Supporting All Aspects of All Relationships
Relationships, regardless of how serious they are, are often central to our lives. If your difficulties seems to stem primarily from or occur in your relationships (which could also include friendships, colleagues, family members, etc.) with someone and/or your ability to have a relationship then Dr. Lodrö is highly equipped to help you. His doctoral training and professional experience have been focused on working with complex and diverse relationships with people that come from a wide-variety of backgrounds. Dr. Lodrö is particularly aware of the cultural, religious, familial, societal and generational issues that play a significant part, for better or worse, in any relationship. While most people think of this type of therapy as always involving work with both people, Dr. Lodrö’s approach allows him to help the relationship even though he might only work with one person. This is because it only takes one person to change the dynamics in the relationship.

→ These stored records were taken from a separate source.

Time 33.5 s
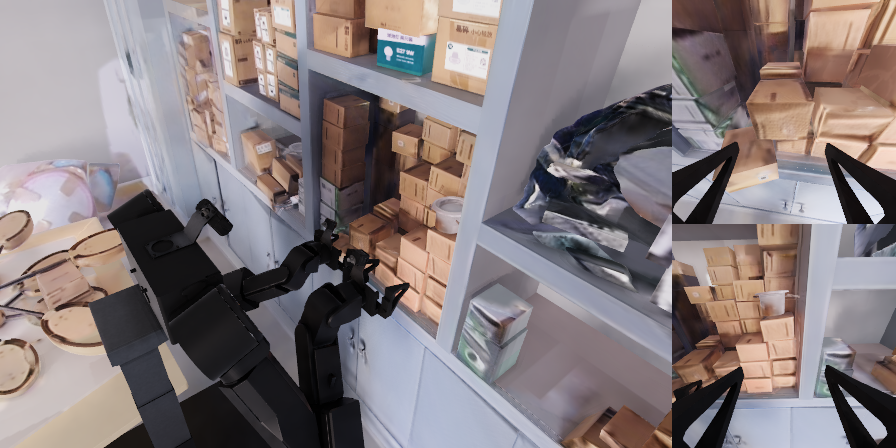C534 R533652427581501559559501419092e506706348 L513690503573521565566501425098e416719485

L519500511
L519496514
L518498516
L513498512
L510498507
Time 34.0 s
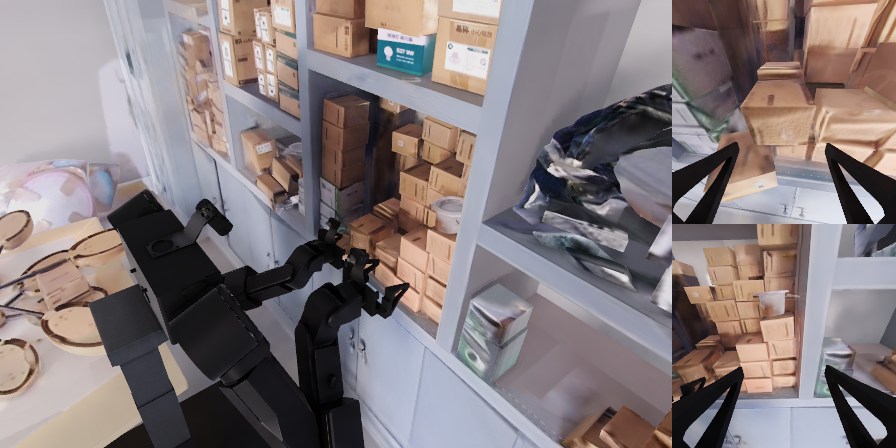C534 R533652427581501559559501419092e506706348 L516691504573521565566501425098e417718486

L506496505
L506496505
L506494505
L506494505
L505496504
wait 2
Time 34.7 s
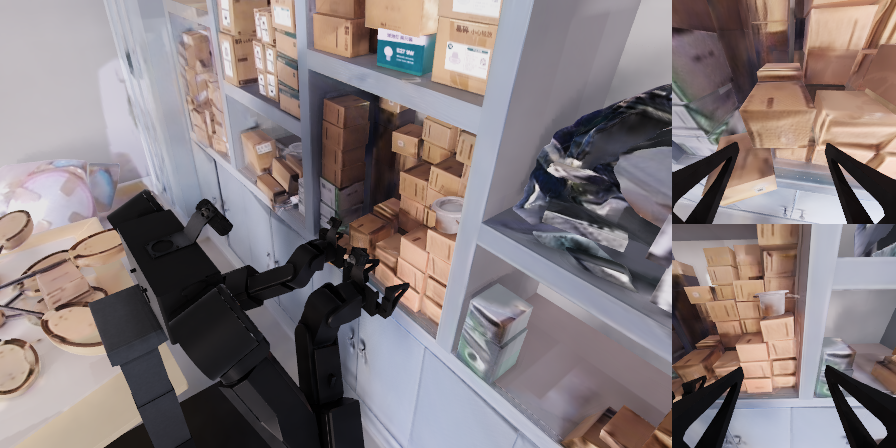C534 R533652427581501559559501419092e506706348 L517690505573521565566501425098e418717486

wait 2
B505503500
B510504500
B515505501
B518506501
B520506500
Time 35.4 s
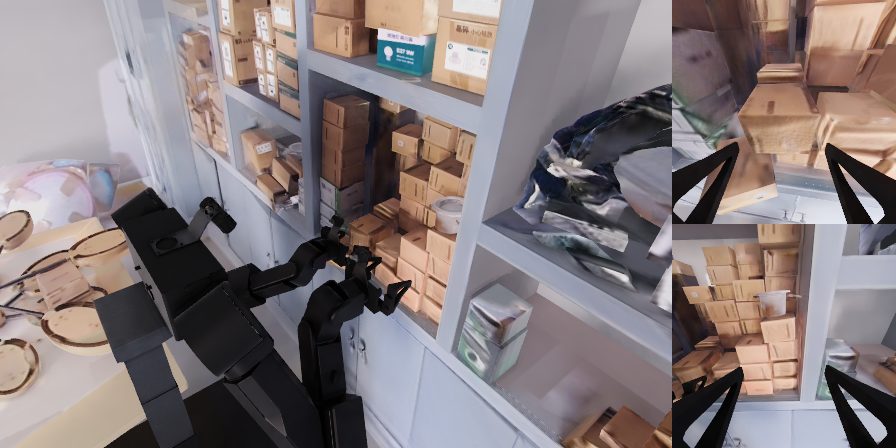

As we all know, each couple or relationship is unique, and Dr. Lodrö works to customize treatment in a way that enables the couple to move forward in a way that’s most helpful for them. He achieves this by working collaboratively with his clients to identify the priorities of therapy and to establish mutually agreed upon method in which these will be addressed. In doing this, Dr. Lodrö ensures that he’s working in way that aligns with his clients’ goals and works with their agenda. He will always provide his own assessment of the relationship, the difficulties and possible solutions but he does not force therapeutic work onto the couple if they do not want it.
With regard to the pace of change in this type of therapy, clients should know that improvements can take a while to notice and feel. Sometimes positive changes happen quickly but more often than not they take longer because the problems in the relationships have been going on for quite a while. When this is the case, the couple has developed strong emotional and habitual responses to one another. These neurological patterns are stubborn and take persistent effort to become aware of and change. Every couple or individual will learn how to listen with greater empathy while sincerely feeling the other’s experiences. When there is a great deal of anger, pain, and resentment in a couple, change will move slower in the beginning because these issues serve as strong protective barriers. Once the walls and defenses have lessened and both are able to be more vulnerable during sessions and at home, the pace of noticeable progress will speed up significantly.